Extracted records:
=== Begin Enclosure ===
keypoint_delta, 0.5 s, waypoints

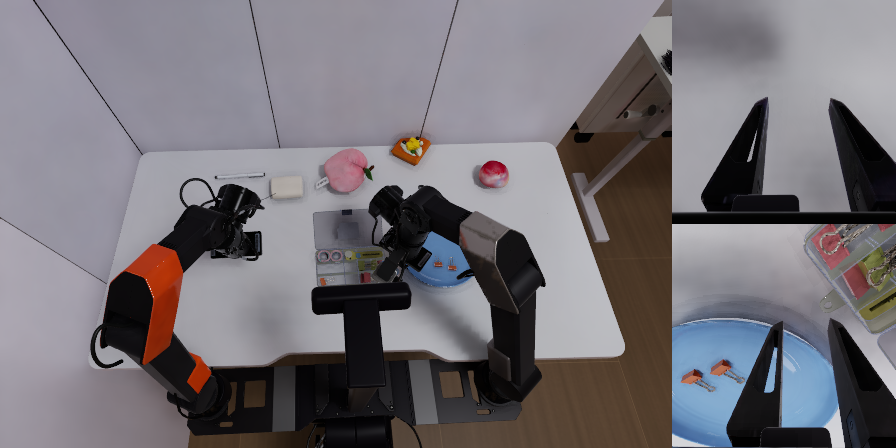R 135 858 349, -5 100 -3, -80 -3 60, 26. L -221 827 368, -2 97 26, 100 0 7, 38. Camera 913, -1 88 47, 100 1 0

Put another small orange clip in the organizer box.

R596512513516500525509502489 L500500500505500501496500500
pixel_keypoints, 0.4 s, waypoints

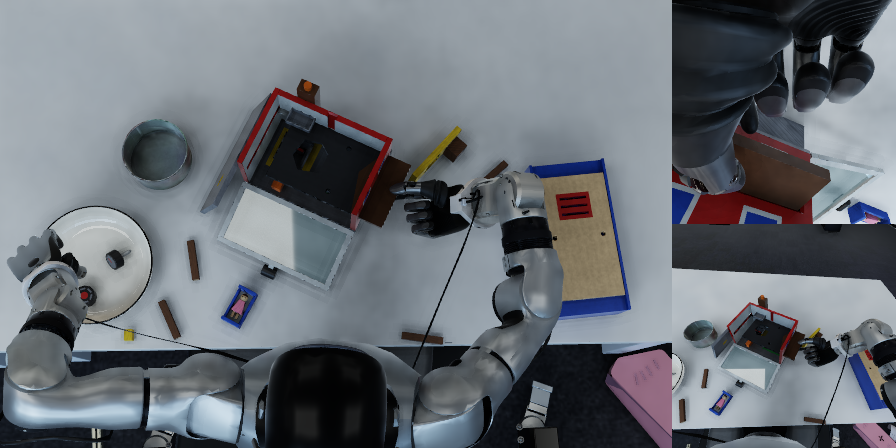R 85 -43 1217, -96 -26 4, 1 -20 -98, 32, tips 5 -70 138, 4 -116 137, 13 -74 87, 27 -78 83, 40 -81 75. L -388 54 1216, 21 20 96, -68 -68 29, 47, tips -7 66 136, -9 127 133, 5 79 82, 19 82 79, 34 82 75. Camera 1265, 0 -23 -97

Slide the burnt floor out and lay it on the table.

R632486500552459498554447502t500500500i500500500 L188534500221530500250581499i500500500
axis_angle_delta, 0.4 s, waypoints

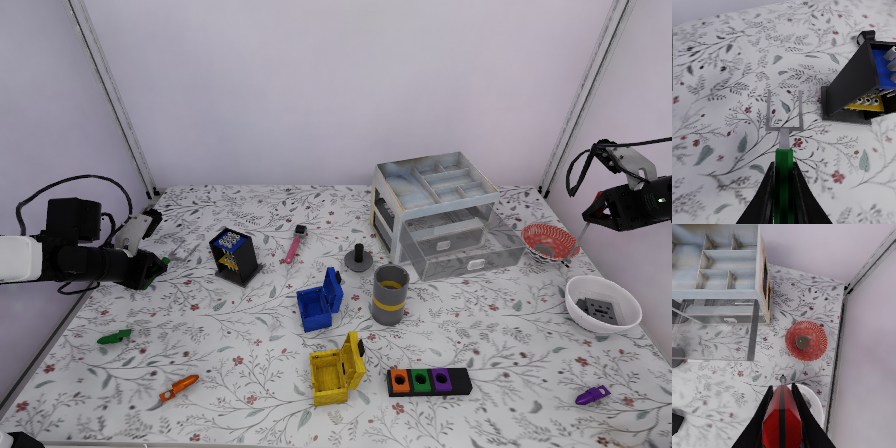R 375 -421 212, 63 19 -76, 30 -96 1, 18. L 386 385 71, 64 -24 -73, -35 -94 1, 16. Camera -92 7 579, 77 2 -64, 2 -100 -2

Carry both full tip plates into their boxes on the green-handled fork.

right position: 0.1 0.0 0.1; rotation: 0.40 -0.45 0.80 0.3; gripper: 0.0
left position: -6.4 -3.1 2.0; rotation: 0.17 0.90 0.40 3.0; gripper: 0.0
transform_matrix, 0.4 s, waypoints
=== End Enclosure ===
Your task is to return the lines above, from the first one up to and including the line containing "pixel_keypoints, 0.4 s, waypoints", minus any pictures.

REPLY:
keypoint_delta, 0.5 s, waypoints

R 135 858 349, -5 100 -3, -80 -3 60, 26. L -221 827 368, -2 97 26, 100 0 7, 38. Camera 913, -1 88 47, 100 1 0

Put another small orange clip in the organizer box.

R596512513516500525509502489 L500500500505500501496500500
pixel_keypoints, 0.4 s, waypoints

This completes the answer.